Quando Jesus diz que não veio trazer ao mundo a paz mas a divisão, não está falando propriamente do objetivo prioritário da sua ação. Está fazendo referência às reações das pessoas e grupos à sua pessoa e à sua proposta. Ele veio sim trazer a paz, mas uma paz que é vida plena vivida com coerência. Uma paz que não pode ser tecida e sustentada com meias tintas, com meias verdades, com jogos de equilíbrio que não perturbam ninguém e também não transformam nada. Sua paz é uma “paz inquieta”.
O objetivo de Jesus não é conservar intacto o sistema de poder que existe, pactuar com uma paz que não questiona a injustiça e a opressão. Sua missão é incendiar o mundo, colocar em causa tudo aquilo que escraviza a pessoa e a vida. O caminho do cristão não é um passeio fácil e descomprometido, mas um caminho duro e difícil, que não se coaduna com incoerências e concessões em nome de um pacifismo medroso e ingênuo, que acaba por esterilizar a força revolucionária do Evangelho.
“Corramos com perseverança, mantendo os olhos fixos em Jesus, autor e consumador da fé.”
A Carta aos Hebreus dirige-se a cristãos que vivem em uma situação muito difícil, mergulhados num ambiente hostil e sofrendo forte oposição dos seus concidadãos. Por isso, são fortemente expostos ao desalento e ao desânimo. Alguns dados da carta sugerem também que se trata de cristãos cansados, distantes do entusiasmo dos inícios, tentados pelo comodismo e pela mediocridade. É por isso que o autor os convida a fixar o olhar em Jesus e a contemplar a nuvem de testemunhas que os envolvem.
Os quatro versículos que a leitura de hoje nos apresenta contêm uma exortação à perseverança. A exortação começa com a imagem da corrida, clássica na catequese cristã dos primeiros tempos (cf. 1Cor 9,24-27; Gal 2,2; Fil 2,16; 3,13-14; 2Tim 2,5): os cristãos devem ser como atletas que correm com decisão e empenho incomparáveius e que dão provas de coragem, de força, de vontade de vencer. Para que nada atrapalhe essa maratona, os cristãos devem despojar-se do fardo do pecado.
E o modelo fundamental do crente nesta corrida é Cristo. Ele abriu-nos o caminho, vai à nossa frente e mostra-nos como proceder.
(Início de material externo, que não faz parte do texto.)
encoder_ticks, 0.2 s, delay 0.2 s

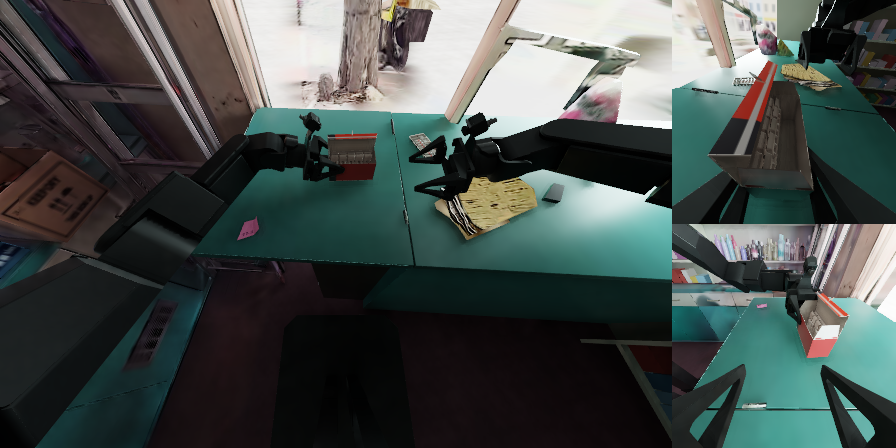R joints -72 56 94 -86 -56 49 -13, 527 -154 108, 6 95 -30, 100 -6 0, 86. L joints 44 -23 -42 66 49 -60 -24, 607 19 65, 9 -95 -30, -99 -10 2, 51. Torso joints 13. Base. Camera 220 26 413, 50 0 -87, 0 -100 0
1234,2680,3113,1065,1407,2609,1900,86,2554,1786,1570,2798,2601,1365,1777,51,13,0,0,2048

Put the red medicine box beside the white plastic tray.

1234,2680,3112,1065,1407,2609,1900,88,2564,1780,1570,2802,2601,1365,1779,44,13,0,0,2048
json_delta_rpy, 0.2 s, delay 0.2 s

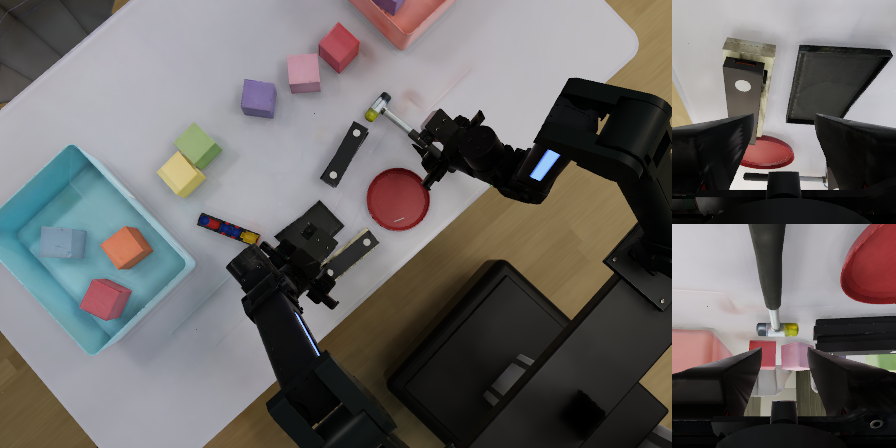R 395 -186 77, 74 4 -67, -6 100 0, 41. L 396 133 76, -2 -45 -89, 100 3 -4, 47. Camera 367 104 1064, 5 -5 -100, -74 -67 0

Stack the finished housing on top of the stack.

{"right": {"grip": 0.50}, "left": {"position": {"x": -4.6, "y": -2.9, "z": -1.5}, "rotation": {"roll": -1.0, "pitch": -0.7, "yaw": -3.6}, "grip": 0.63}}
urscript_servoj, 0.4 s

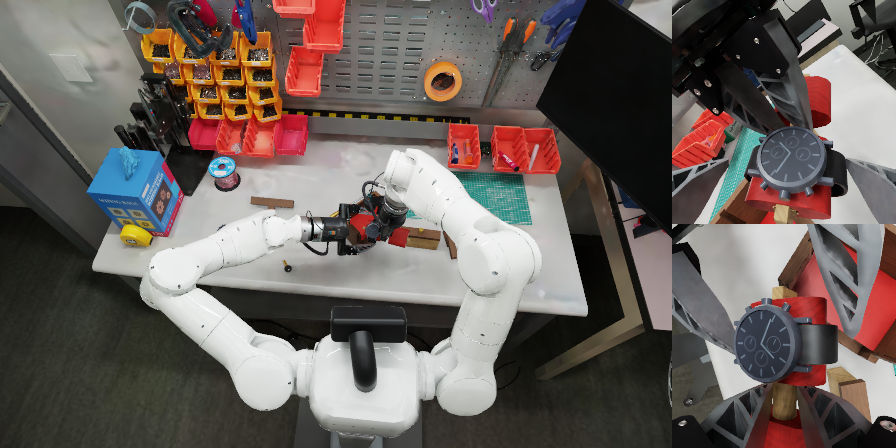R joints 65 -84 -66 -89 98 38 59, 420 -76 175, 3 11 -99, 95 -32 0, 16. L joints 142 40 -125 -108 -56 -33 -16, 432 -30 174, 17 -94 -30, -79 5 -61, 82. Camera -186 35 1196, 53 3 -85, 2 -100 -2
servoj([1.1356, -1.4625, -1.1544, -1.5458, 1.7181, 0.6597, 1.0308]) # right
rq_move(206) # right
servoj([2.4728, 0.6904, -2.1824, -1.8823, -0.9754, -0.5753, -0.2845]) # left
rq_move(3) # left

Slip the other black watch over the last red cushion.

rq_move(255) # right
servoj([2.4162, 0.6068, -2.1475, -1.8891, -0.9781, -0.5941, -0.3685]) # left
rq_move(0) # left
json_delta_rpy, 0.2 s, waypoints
O seu exemplo deve estimular-nos e guiar-nos continuamente nas lutas e enfrentamentos. “Mantenham os olhos fixos em Jesus... Pensem atentamente em Jesus... Em troca da alegria que lhe era proposta, ele se submeteu à cruz, desprezando a vergonha... Para que vocês não se cansem e não percam o ânimo...” Ele é realmente diferente, e faz a diferença!
“E como eu gostaria que esse fogo já estivesse aceso...”
Na exortação Vita Consecrata (1996), João Paulo II escrevia: “A vida consagrada tem a função profética de recordar e servir o desígnio de Deus sobre os homens. [...]  No seguimento do Filho do homem a vida consagrada caracterizou-se pelo serviço sobretudo aos mais pobres e necessitados. Se, por um lado, contempla o mistério sublime do Verbo no seio do Pai, por outro, segue o Verbo que Se faz carne, aniquila, humilha para servir os homens.” É assim que a vida consagrada pode espalhar o fogo de Cristo.
E mais: “O olhar fixo no rosto do Senhor não diminui o empenho a favor do homem; pelo contrário, reforça-o, dotando-o de uma nova capacidade de influir na história, para a libertar de tudo quanto a deforma. A busca da beleza divina impele as pessoas consagradas a cuidarem da imagem divina deformada nos rostos de irmãos e irmãs...” Não obstante suas indisfarçáveis ambiguidades, a vida consagrada tem tentado fazer isso, e ofereceu à Igreja uma grande nuvem de testemunhas.
Jesus de Nazaré, fogo de amor que elimina a injustiça e purifica a ambiguidade dos nossos projetos e ações: batiza com o fogo do teu Espírito todos/as aqueles/as que acreditam em ti e guia-os pelos caminhos da paz verdadeira. Ajuda as pessoas consagradas a ti a não fugir das fronteiras, dos desertos e das perfiferias, e a não fixar o olhar apenas nos líderes e projetos bem-sucedidos. Assim seja! Amém!